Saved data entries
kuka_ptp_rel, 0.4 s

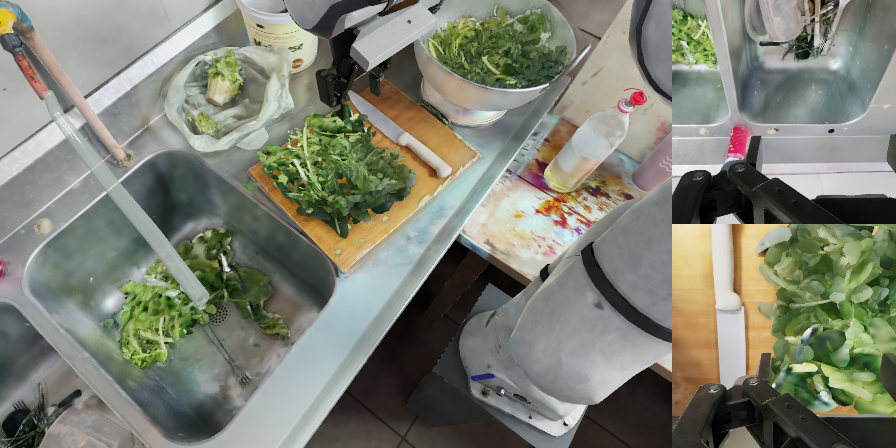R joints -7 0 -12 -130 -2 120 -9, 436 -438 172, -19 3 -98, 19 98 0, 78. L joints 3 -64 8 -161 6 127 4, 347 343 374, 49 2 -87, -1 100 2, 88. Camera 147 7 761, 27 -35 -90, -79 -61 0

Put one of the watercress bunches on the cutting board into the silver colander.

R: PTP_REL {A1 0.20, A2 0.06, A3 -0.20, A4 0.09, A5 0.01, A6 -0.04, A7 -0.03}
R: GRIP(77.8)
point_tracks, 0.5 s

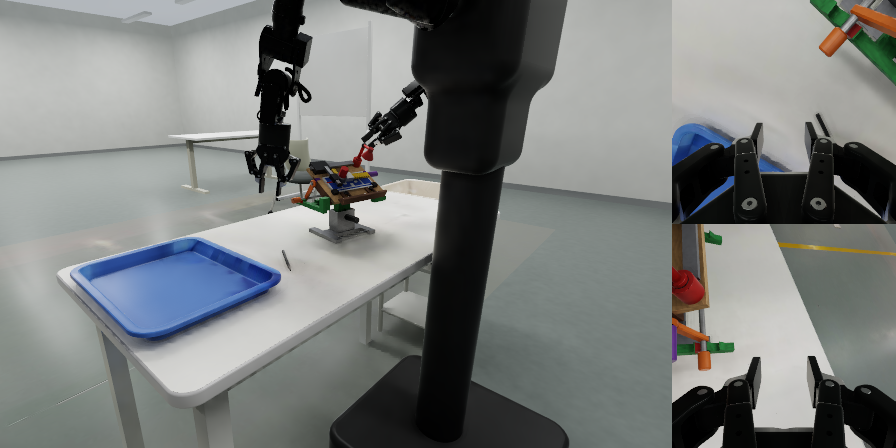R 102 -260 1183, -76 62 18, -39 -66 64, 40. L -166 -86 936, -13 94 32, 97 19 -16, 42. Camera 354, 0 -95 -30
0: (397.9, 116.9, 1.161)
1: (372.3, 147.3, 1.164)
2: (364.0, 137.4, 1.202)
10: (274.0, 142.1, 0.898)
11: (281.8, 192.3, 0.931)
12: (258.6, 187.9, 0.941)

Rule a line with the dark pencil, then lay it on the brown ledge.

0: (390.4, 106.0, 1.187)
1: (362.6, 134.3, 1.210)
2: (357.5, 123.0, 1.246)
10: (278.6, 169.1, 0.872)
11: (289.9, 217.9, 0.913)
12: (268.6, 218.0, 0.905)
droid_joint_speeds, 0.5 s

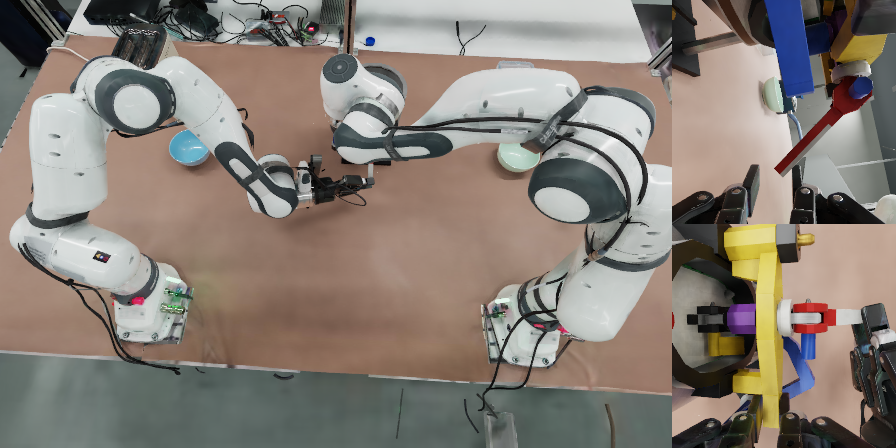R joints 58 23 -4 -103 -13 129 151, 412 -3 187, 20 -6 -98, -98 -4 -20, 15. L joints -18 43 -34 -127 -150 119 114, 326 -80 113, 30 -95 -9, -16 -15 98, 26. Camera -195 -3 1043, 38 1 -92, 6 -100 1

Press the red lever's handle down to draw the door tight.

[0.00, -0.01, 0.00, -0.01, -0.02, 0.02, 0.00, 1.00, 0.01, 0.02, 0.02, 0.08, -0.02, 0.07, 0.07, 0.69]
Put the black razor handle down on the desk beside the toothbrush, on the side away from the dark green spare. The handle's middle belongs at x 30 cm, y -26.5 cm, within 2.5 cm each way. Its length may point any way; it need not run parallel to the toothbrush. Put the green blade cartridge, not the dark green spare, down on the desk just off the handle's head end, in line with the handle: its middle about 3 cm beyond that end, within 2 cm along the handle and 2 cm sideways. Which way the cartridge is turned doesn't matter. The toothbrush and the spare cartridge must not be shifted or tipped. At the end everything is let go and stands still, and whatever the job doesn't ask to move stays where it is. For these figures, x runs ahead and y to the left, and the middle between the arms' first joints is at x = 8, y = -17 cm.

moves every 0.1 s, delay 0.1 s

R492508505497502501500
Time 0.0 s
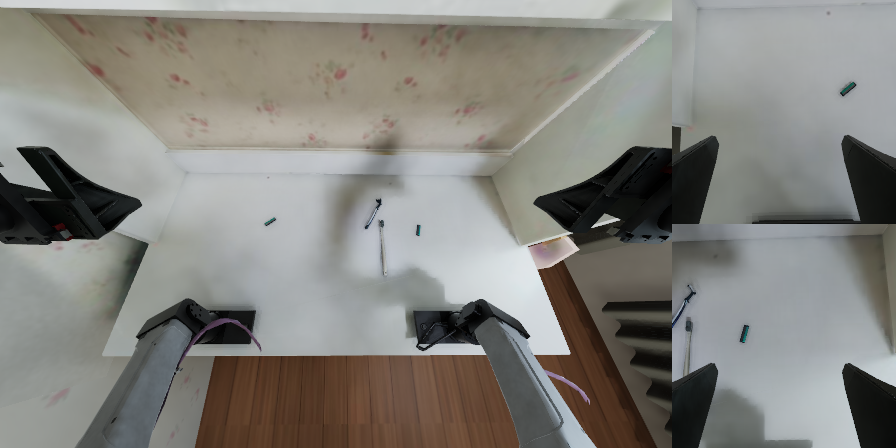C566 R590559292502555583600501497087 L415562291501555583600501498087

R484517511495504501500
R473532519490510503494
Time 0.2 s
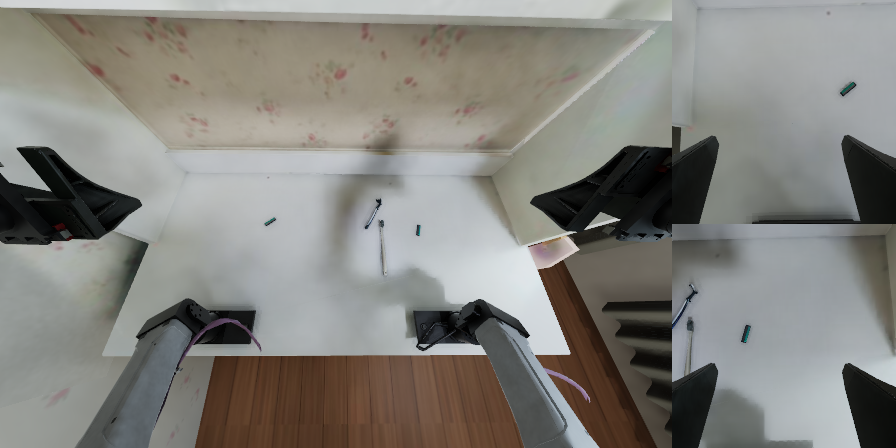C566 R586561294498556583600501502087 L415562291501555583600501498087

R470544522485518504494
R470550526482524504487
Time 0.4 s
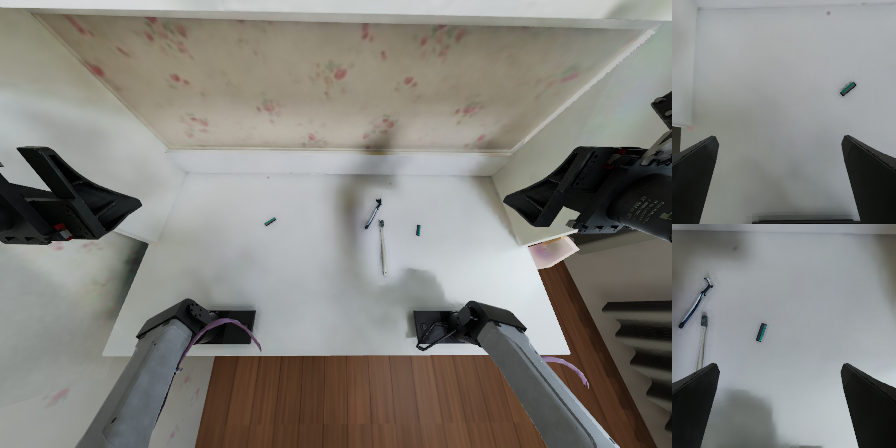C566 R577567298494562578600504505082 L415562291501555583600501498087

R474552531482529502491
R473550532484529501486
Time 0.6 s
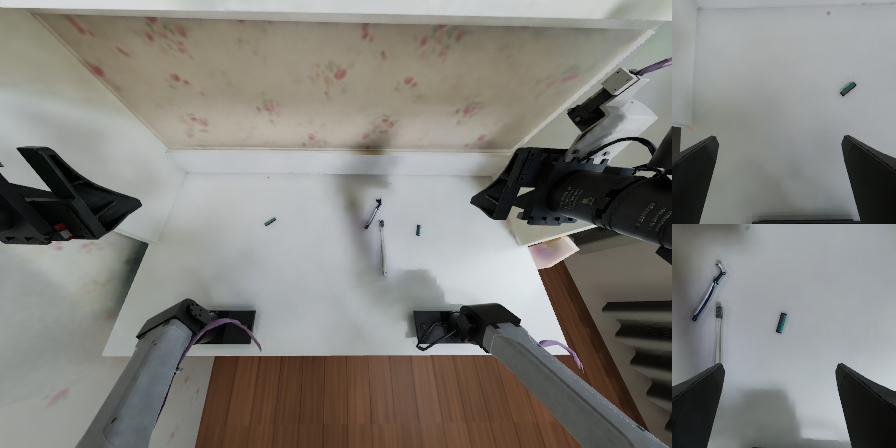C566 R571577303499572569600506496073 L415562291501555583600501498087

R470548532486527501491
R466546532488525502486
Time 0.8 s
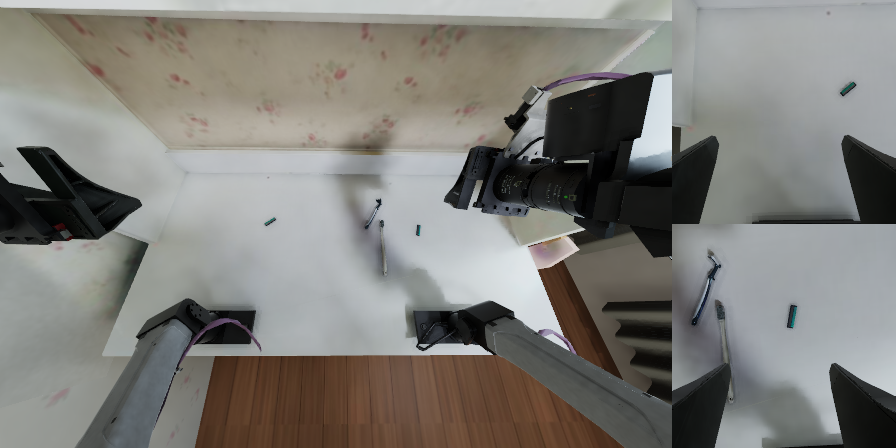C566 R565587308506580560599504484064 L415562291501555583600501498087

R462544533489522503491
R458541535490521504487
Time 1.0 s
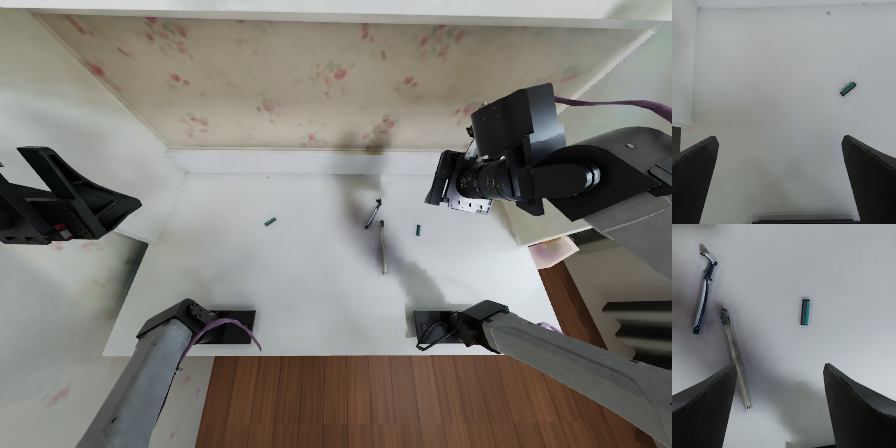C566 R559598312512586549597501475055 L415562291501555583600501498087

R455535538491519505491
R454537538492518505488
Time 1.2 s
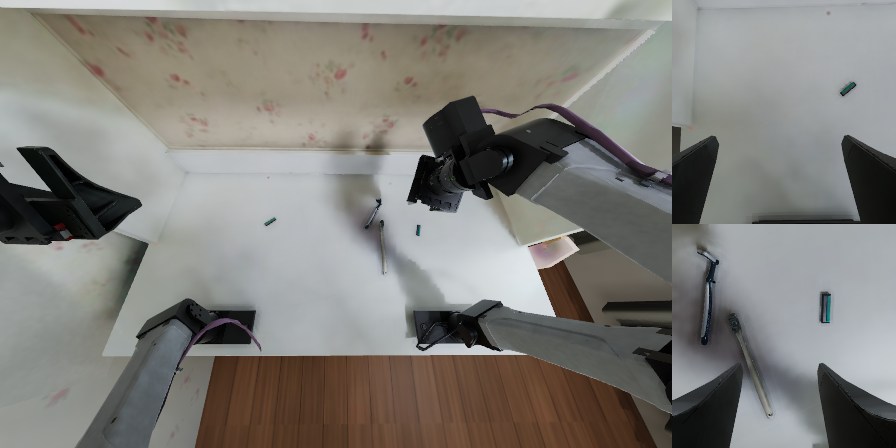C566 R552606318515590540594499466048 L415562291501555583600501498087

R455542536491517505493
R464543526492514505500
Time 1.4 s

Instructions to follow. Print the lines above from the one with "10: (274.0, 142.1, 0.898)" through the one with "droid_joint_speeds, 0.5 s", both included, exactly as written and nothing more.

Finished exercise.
10: (274.0, 142.1, 0.898)
11: (281.8, 192.3, 0.931)
12: (258.6, 187.9, 0.941)

Rule a line with the dark pencil, then lay it on the brown ledge.

0: (390.4, 106.0, 1.187)
1: (362.6, 134.3, 1.210)
2: (357.5, 123.0, 1.246)
10: (278.6, 169.1, 0.872)
11: (289.9, 217.9, 0.913)
12: (268.6, 218.0, 0.905)
droid_joint_speeds, 0.5 s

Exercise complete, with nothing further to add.